Turbulence in the Cockpit Is a Growing Challenge, Attorney Warns
NEWARK, N.J., April 9, 2012 /PRNewswire/ — Recent incidents involving an in-flight fatal heart attack by a general aviation pilot and disturbing behavior by a commercial airline pilot have helped to spotlight the potential danger that can arise due to pilot medical problems during a flight, said Douglas H. Amster, a shareholder at national law firm LeClairRyan. Amster focuses his practice on aviation tort defense on behalf of commercial airlines, owners and operators of private aircraft, as well as entities that maintain and repair aircraft.
“At this point, it’s too early to say how pervasive the problem is,” observed the Newark-based attorney, who recently spoke about pilot impairment due to undisclosed medical conditions at the 46th Annual Southern Methodist University Air Law Symposium held in Dallas. “But statistics suggest that there may be many pilots now flying who have undisclosed medical issues that could lead to in-flight problems.”
According to a Federal Aviation Administration (FAA) report, hundreds of fatal accidents have been documented in which pilots failed to disclose potentially disqualifying medical conditions on their Airmen Medical Certificate Applications, Amster noted. “In one study, FAA researchers found toxicology evidence of serious but undisclosed medical conditions in nearly 10 percent of all pilots involved in fatal accidents during a 10-year period,” he told conferees. “With approximately 650,000 foreign and domestic pilots holding FAA Airmen Medical Certificates, if an average of 10 percent don’t disclose medical conditions, up to 65,000 pilots could have undisclosed medical issues.”
In a separate undertaking, the United States Department of Transportation investigated 40,000 airmen and found that eight percent failed to disclose medical conditions for which they were receiving disability benefits from the Social Security Administration. “In other words,” Amster noted, “these pilots were too sick to work, but not too sick to fly.”
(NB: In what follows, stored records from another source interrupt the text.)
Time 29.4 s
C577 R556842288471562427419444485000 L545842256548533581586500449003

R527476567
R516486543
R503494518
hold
The FAA does require pilots to possess a valid pilot certificate, to have a valid airmen medical certificate, and to periodically renew their medical certificate depending upon the type of airmen privileges they exercise; but during the period between medical exams, monitoring is generally limited to self-reporting by the pilots themselves, Amster said.
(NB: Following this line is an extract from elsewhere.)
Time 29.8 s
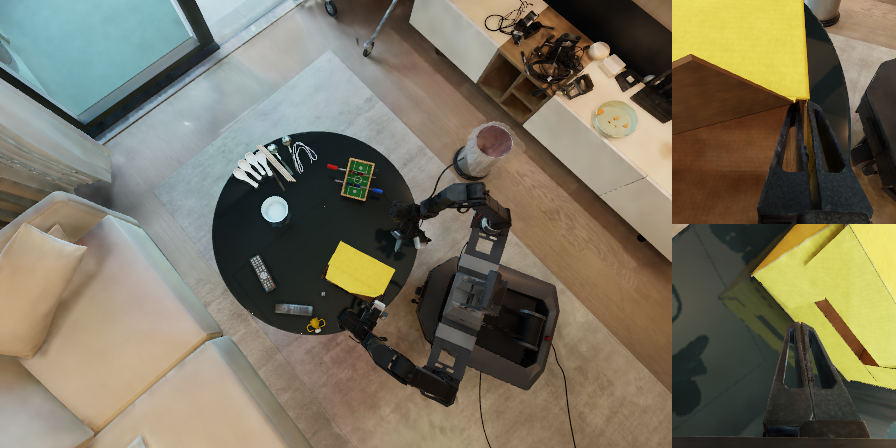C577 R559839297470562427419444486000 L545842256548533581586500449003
“Besides putting passengers in a potentially risky position, airline companies and their insurers could be exposed to significant liability in the event of an accident, even if it turned out that the pilot had withheld critical information from the FAA, his or her employer and insurer,” he warned. “Although some jurisdictions have laws that may shield an insurer from coverage if a medical condition was not disclosed or was misrepresented, other jurisdictions require the establishment of a causal connection before the insurer could be released due to such nondisclosure or misrepresentation.”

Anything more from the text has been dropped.